Reputation: 51
I have a text file that contains this:
<Person>
<Prenom>Jack</Prenom>
<Nom>Jhon</Nom>
<Adresse>4 rue de la Mélandine</Adresse>
<Tél></Tél>
<Email>[email protected]</Email>
<PhotoPath>c:\Program Files\Zonedetec\Gestionnaire de tâche v2\Img\5295f1ea-372a-4f2f-8f32-c52e8a48cc0839105.png</PhotoPath>
<Age>19</Age>
<Id>4640434</Id>
</Person>
<Person>
<Prenom>Jean</Prenom>
<Nom>Delamar</Nom>
<Adresse>13 rue de la Mélandine</Adresse>
<Tél></Tél>
<Email>[email protected]</Email>
<PhotoPath>c:\Program Files\Zonedetec\Gestionnaire de tâche v2\Img\5295f1ea-372a-4f2f-8f32-c52e8a48cc0839105.png</PhotoPath>
<Age>19</Age>
<Id>4640434</Id>
</Person>
I would like to retrieve all the values between the tags For example, in a list, I would like to retrieve the values (here 2) between and
How could I do this?
I tried this:
internal static void LoadPerson()
{
string data = File.ReadAllText(Main.PersonnePath);
Regex regex = new Regex("<Person>(.*)</Person>");
var v = regex.Match(data);
string s = v.Groups[1].ToString();
MessageBox.Show(s);
}
Except that s contains nothing at all
Can you help me? Thank you.
Upvotes: 2
Views: 709
Reputation: 23228
Since your file has an XML format, you can use XmlSerializer
for reading that, it's less painful, than parse it manually
Create a Person
class first (or generate using Edit -> Paste special -> Paste XML as classes in Visual Studio)
[Serializable]
public class Person
{
private string _prenomField;
private string _nomField;
private string _adresseField;
private object _télField;
private string _emailField;
private string _photoPathField;
private byte _ageField;
private uint _idField;
public string Prenom
{
get => _prenomField;
set => _prenomField = value;
}
public string Nom
{
get => _nomField;
set => _nomField = value;
}
public string Adresse
{
get => _adresseField;
set => _adresseField = value;
}
public object Tél
{
get => _télField;
set => _télField = value;
}
public string Email
{
get => _emailField;
set => _emailField = value;
}
public string PhotoPath
{
get => _photoPathField;
set => _photoPathField = value;
}
public byte Age
{
get => _ageField;
set => _ageField = value;
}
public uint Id
{
get => _idField;
set => _idField = value;
}
}
Than update a structure of file a little bit (you have to have one root tag)
<?xml version="1.0" encoding="utf-8" ?>
<people>
<Person>
<Prenom>Jack</Prenom>
<Nom>Jhon</Nom>
<Adresse>4 rue de la Mélandine</Adresse>
<Tél></Tél>
<Email>[email protected]</Email>
<PhotoPath>c:\Program Files\Zonedetec\Gestionnaire de tâche v2\Img\5295f1ea-372a-4f2f-8f32-c52e8a48cc0839105.png</PhotoPath>
<Age>19</Age>
<Id>4640434</Id>
</Person>
<Person>
<Prenom>Jean</Prenom>
<Nom>Delamar</Nom>
<Adresse>13 rue de la Mélandine</Adresse>
<Tél></Tél>
<Email>[email protected]</Email>
<PhotoPath>c:\Program Files\Zonedetec\Gestionnaire de tâche v2\Img\5295f1ea-372a-4f2f-8f32-c52e8a48cc0839105.png</PhotoPath>
<Age>19</Age>
<Id>4640434</Id>
</Person>
</people>
and finally parse it
var mySerializer = new XmlSerializer(typeof(Person[]), new XmlRootAttribute("people"));
Person[] people;
using (var fileStream = new FileStream(Main.PersonnePath, FileMode.Open))
{
people = (Person[])mySerializer.Deserialize(fileStream);
}
Don't forget to add using System.Xml.Serialization;
namespace.

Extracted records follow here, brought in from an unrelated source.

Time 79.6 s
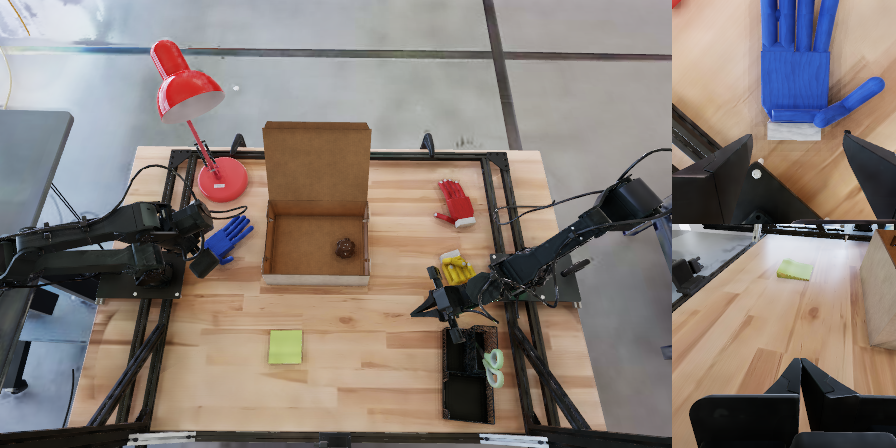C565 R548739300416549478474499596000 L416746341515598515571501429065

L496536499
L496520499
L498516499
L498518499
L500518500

After deserialization people
array will contain all values you need, you can format them to any string/whatever you want. The best option here is override ToString()
method of Person
class to get required string representation of object
Upvotes: 3
Reputation: 2264
If you only need this values as plain text. you can use Regular Expression or XMLSerializer or (Linq to XML).
What you need to analyse before choose one approach or the other is:
1) What I need to do with this?
1.a) If you only needs the plain text inside each tag. And you will not do any validation / calc / re-parser. You can use both methods in a easy way.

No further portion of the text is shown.